Fill Values

February 6, 2022

By Robert Laing

The problem of how to deal with unknown values for logical variables led to the development of three-valued logic, which SQL implemented with NULL, and Prolog with unset variables.

Which students have not made any college applications yet?

In preparation of outer joins, lets here do the portion called an antijoin

Student ▷ Apply

Our basic goal here is to find the set {456, 567, 654, 789}.

In the example so far involving both the Student and Apply tables — “Which students have not applied for CS?” — I sidestepped the problem that the student table has columns sID, sName, GPA and sizeHS while Apply has columns sID, cName, major and decision by projecting both to their single common column, SID.
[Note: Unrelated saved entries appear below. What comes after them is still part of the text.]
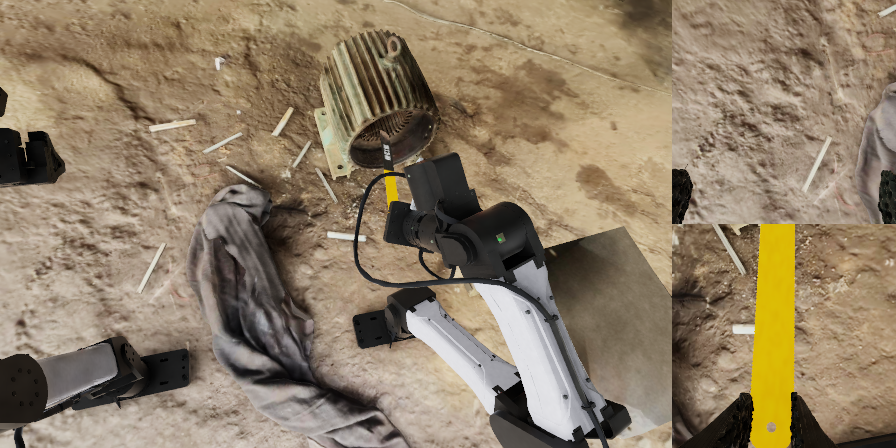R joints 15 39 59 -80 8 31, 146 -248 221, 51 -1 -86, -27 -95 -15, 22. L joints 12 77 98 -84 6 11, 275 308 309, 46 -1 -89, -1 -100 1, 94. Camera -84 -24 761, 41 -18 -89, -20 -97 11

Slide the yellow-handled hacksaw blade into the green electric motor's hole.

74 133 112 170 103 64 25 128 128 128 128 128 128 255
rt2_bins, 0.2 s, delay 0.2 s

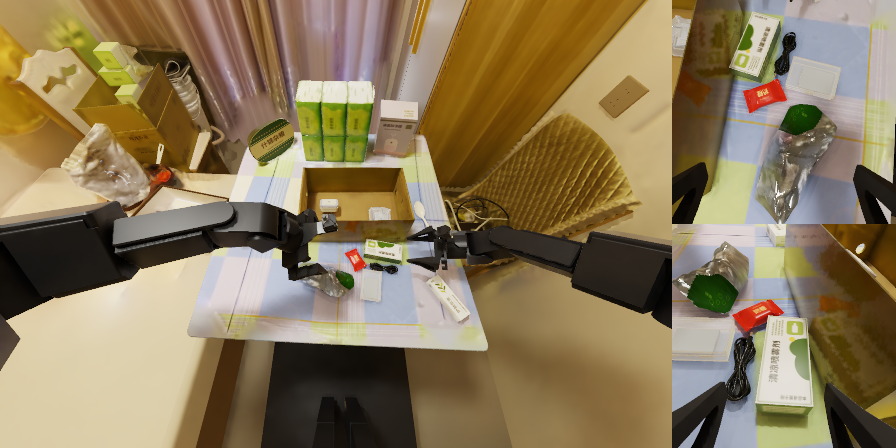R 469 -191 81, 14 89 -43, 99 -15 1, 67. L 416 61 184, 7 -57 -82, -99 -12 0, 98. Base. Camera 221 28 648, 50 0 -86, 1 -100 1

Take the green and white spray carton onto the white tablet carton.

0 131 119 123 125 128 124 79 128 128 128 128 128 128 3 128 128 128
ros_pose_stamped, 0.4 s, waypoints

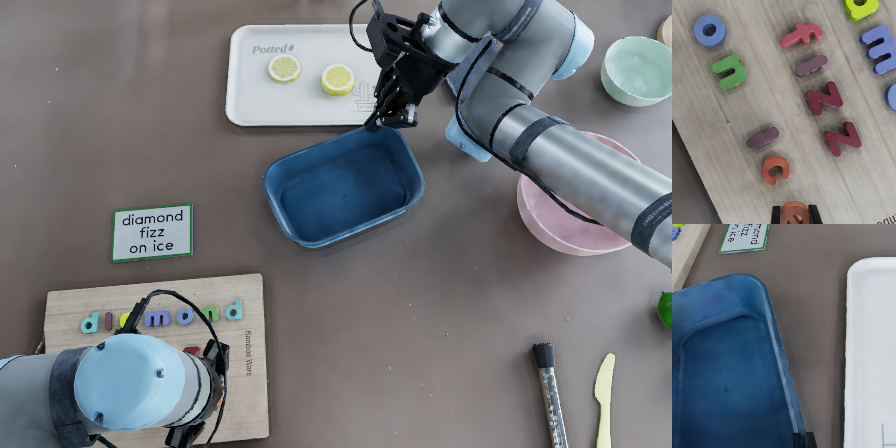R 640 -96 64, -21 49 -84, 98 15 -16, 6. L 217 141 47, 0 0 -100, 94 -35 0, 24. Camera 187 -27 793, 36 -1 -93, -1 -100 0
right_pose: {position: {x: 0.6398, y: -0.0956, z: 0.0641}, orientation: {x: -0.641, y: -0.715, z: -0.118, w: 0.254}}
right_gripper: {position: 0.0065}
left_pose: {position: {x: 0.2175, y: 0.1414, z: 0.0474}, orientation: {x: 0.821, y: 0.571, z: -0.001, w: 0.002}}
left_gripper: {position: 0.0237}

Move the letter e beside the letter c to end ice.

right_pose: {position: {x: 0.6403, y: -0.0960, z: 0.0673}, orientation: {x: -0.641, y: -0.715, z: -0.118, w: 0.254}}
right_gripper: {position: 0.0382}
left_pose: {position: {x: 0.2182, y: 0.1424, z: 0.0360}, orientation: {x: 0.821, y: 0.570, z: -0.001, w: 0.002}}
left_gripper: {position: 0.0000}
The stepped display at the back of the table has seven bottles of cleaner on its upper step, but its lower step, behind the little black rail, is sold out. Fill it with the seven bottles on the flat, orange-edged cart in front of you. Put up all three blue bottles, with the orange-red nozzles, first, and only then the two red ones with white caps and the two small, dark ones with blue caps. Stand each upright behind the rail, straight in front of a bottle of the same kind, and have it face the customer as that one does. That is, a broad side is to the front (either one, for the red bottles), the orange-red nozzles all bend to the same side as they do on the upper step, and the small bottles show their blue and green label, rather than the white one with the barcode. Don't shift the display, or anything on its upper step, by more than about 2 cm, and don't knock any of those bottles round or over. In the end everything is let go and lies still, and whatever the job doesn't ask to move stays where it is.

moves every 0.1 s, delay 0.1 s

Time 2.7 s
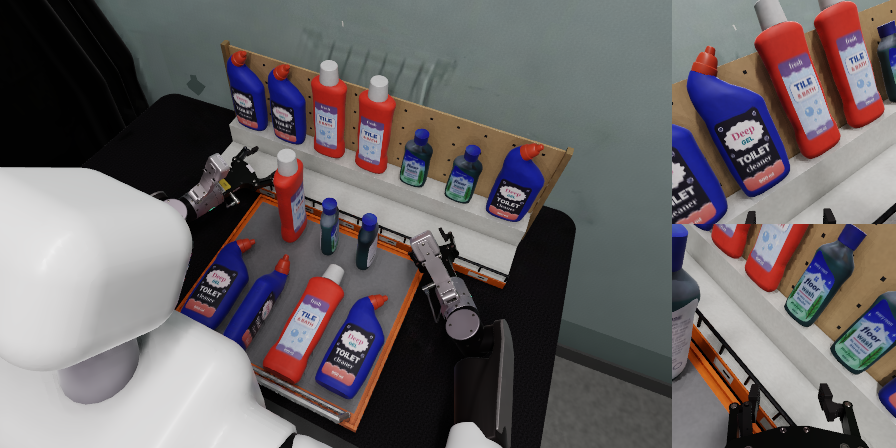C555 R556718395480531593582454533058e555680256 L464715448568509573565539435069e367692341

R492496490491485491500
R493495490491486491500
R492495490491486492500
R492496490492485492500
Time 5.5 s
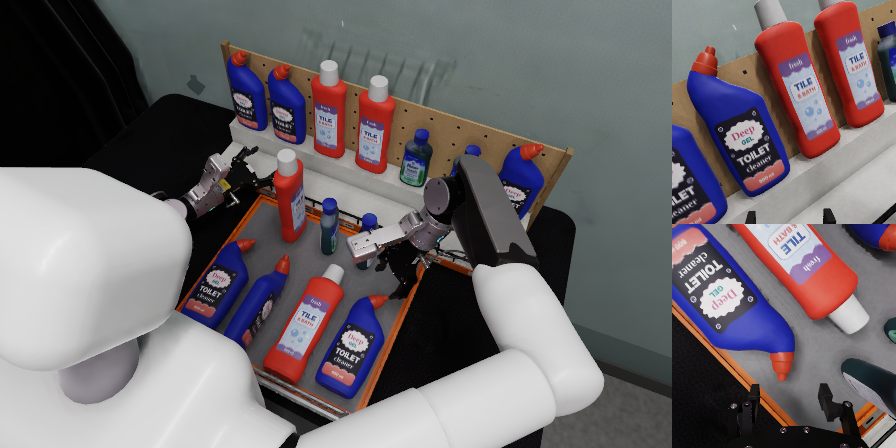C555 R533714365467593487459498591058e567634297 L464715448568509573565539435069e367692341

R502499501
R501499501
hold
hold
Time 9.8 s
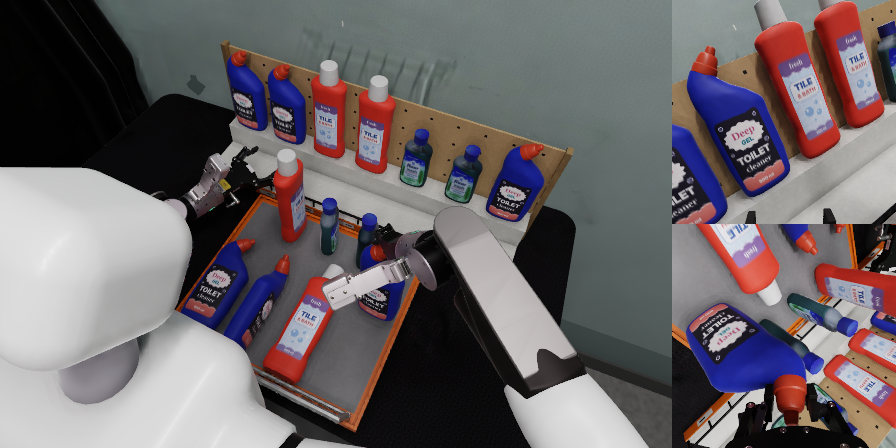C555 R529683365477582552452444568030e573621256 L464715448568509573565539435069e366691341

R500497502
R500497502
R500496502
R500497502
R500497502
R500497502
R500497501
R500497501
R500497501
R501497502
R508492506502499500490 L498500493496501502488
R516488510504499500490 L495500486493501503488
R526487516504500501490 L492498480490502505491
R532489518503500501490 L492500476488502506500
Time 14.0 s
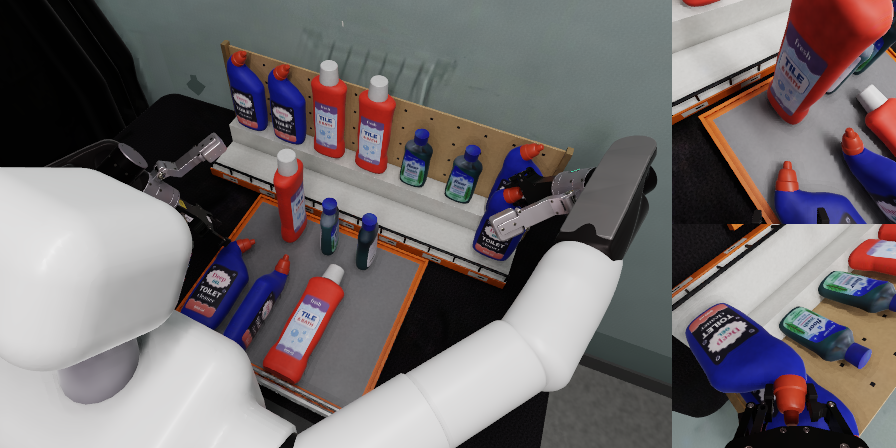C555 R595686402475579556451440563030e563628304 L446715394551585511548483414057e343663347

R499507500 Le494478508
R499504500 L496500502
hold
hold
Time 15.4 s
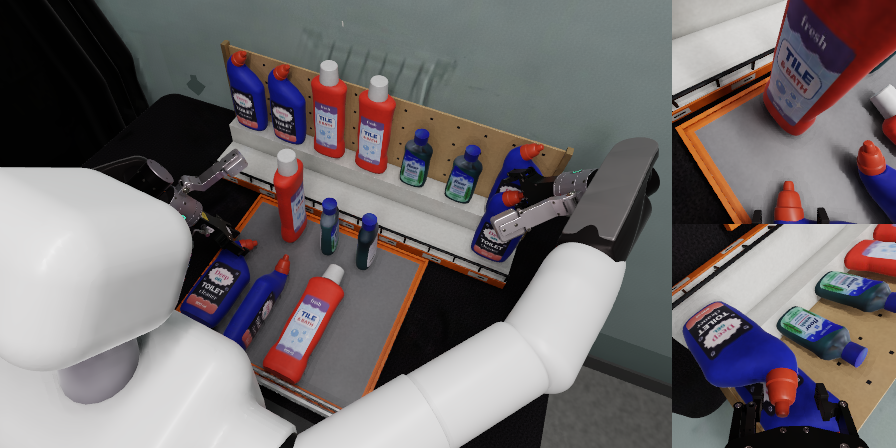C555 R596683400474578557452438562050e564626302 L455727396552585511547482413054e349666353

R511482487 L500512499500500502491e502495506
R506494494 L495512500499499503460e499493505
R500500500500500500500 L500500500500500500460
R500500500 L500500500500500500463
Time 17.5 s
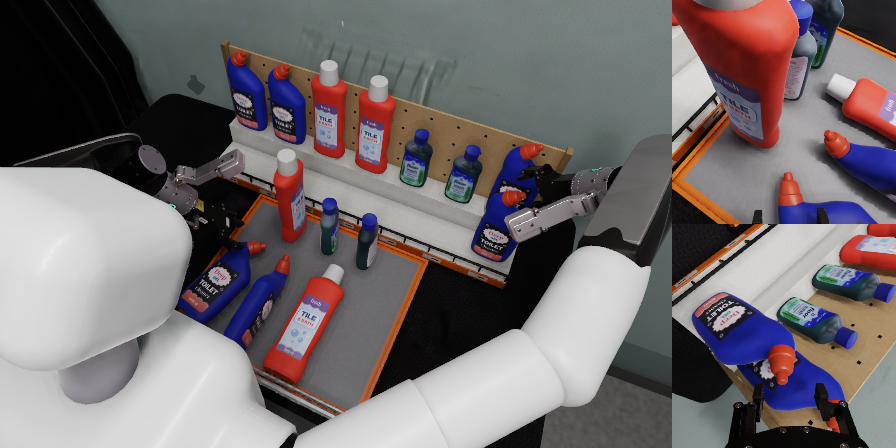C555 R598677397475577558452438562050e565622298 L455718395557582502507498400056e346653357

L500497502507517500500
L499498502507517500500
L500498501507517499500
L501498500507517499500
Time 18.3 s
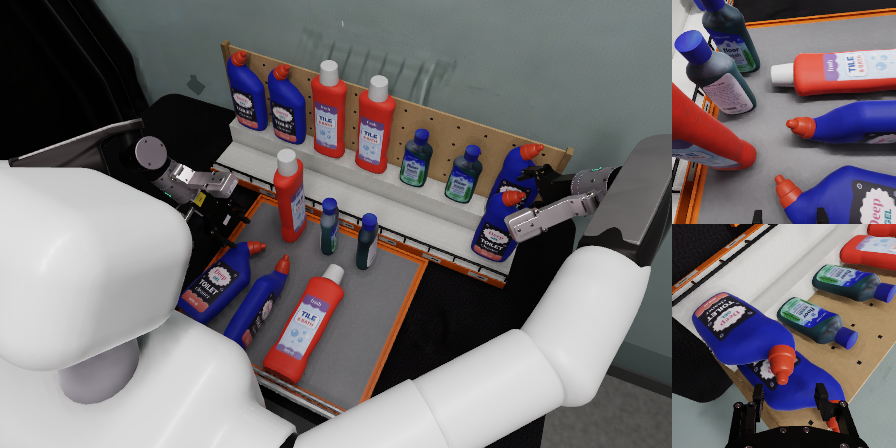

To explain the problem, lets look at the type (ie columns or attributes) of the two tables we want to think of as sets P and Q, thereby allowing P - Q:

Student Table
sid	sname	gpa	sizehs
123	Amy	3.9	1000
234	Bob	3.6	1500
345	Craig	3.5	500
456	Doris	3.9	1000
567	Edward	2.9	2000
678	Fay	3.8	200
789	Gary	3.4	800
987	Helen	3.7	800
876	Irene	3.9	400
765	Jay	2.9	1500
654	Amy	3.9	1000
543	Craig	3.4	2000

Apply Table
sid	cname	major	decision
123	Stanford	CS	Y
123	Stanford	EE	N
123	Berkeley	CS	Y
123	Cornell	EE	Y
234	Berkeley	biology	N
345	MIT	bioengineering	Y
345	Cornell	bioengineering	N
345	Cornell	CS	Y
345	Cornell	EE	N
678	Stanford	history	Y
987	Stanford	CS	Y
987	Berkeley	CS	Y
876	Stanford	CS	N
876	MIT	biology	Y
876	MIT	marine biology	N
765	Stanford	history	Y
765	Cornell	history	N
765	Cornell	psychology	Y
543	MIT	CS	N

SQL

Here’s the error I get if I try to take the difference of these two tables in SQL as is:

dbclass=> SELECT SID, SName, GPA, SizeHS FROM Student
EXCEPT
SELECT SID, CName, Major, Decision FROM Apply;
ERROR:  EXCEPT types real and text cannot be matched
LINE 3: SELECT SID, CName, Major, Decision FROM Apply;

To get the rows of the Student table to match Apply’s column, I need to fill in the missing values with NULL. This is the first time I’m using relational algebra’s rename operator ρ, which in SQL is AS.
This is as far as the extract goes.